I agree about having different standards, but what does he expect to happen to the clothes he leaves on the floor? Can you pick the one thing that annoys you the most and ask him to do that?

spacemonkey · 12/02/2004 22:09

It sounds like there's an overall breakdown in communication going on here to me. Is there any way you could engineer a night out together - go for a meal or something - to give you a chance to talk, away from your everyday environment? You need to open up the channels of communication here or you're not going to get anywhere.

Also, do sort out the contraception situation - it sounds like another pregnancy is not what you need at the moment AM.

norma · 12/02/2004 22:15

pick up his clothes and dump them all in a bin. don't wash them.
clear away his dishes but dont wash them.
dont cook him any more meals.
you are not being a doormat, you are being a slave.
if he is depressed or lazy or disrespectful to you then try to detach yourself from reacting negatively and getting stressed yourself.
if he refuses to change then divorce him for unreasonable behaviour.

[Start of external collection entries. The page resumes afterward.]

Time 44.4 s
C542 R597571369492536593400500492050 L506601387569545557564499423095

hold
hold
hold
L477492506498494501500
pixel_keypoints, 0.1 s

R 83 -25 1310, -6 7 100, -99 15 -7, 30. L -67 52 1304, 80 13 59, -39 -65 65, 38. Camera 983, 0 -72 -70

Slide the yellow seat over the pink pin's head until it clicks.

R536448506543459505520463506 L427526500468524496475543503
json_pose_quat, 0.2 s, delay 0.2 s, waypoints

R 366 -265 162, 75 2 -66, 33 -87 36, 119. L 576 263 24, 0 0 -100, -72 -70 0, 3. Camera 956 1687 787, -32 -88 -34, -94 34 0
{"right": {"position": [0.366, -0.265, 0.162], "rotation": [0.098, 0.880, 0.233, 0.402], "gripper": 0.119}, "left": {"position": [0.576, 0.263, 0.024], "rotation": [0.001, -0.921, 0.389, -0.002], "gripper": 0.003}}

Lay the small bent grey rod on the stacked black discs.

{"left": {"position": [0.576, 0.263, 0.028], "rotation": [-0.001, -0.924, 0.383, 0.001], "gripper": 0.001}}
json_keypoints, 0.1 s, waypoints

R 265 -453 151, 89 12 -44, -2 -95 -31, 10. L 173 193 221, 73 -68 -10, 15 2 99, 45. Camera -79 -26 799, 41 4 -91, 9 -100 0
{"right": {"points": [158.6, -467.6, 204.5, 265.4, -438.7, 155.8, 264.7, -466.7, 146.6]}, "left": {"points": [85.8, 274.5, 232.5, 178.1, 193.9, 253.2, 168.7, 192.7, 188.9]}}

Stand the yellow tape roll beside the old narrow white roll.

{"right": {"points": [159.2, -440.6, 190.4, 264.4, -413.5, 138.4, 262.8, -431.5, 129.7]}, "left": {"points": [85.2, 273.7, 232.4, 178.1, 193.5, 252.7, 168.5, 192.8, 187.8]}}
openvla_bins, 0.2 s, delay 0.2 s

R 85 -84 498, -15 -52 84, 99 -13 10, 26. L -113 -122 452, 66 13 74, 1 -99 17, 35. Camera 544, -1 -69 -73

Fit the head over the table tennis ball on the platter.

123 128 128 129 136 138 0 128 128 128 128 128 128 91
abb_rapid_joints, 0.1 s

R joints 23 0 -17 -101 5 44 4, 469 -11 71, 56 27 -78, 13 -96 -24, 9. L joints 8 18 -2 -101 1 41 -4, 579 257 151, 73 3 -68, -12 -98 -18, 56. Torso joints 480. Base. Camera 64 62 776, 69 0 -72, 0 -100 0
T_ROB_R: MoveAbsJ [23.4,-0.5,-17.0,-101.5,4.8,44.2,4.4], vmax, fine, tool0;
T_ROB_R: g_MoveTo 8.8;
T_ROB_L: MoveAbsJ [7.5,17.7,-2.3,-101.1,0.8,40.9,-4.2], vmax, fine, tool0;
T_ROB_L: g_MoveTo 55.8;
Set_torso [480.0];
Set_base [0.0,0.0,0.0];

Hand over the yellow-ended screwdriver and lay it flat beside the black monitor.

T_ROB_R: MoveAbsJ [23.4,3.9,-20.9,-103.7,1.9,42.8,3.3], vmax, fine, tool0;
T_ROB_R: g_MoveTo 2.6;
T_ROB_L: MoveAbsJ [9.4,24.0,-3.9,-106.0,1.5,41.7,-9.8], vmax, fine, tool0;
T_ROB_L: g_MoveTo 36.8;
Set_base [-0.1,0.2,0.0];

auntymabel · 12/02/2004 22:20

Thanks - that's interesting. Maybe I've got the wrong end of the stick about the sex thing then. I definitely think we have different priorities - that's for sure but all I want is for him to share the day to day things and pick up after himself. I don't think he does see the mess so maybe I am a bit hard on him sometimes. It's just hard when I have to sort ds out all the time as well. Surely he should be chipping in a bit more? As regards the clothes on the floor - he will probably leave them there until he runs out of his work uniform then he'll probably wear some of them again as he won't have anything clean because they'll be scattered about the bedroom and bathroom. I'm not joking - in fact I find it really embarrassing to admit that! I don't really think my standards are that high - my mum used to say I was a bit of a scruffy beggar when I lived at home and my bedroom was a pig sty. I have improved now of course but I'm certainly no "Mrs Houseproud"! I will try picking one thing to ask him to do but I'll have to wait a while now until he's talking to me again! Thanks again.

OP posts:
spacemonkey · 12/02/2004 22:23

AM - yes he should be chipping in more because his lack of effort around the house is making you unhappy, and as your husband, he should be concerned for your happiness and wellbeing. It's as simple as that IMO!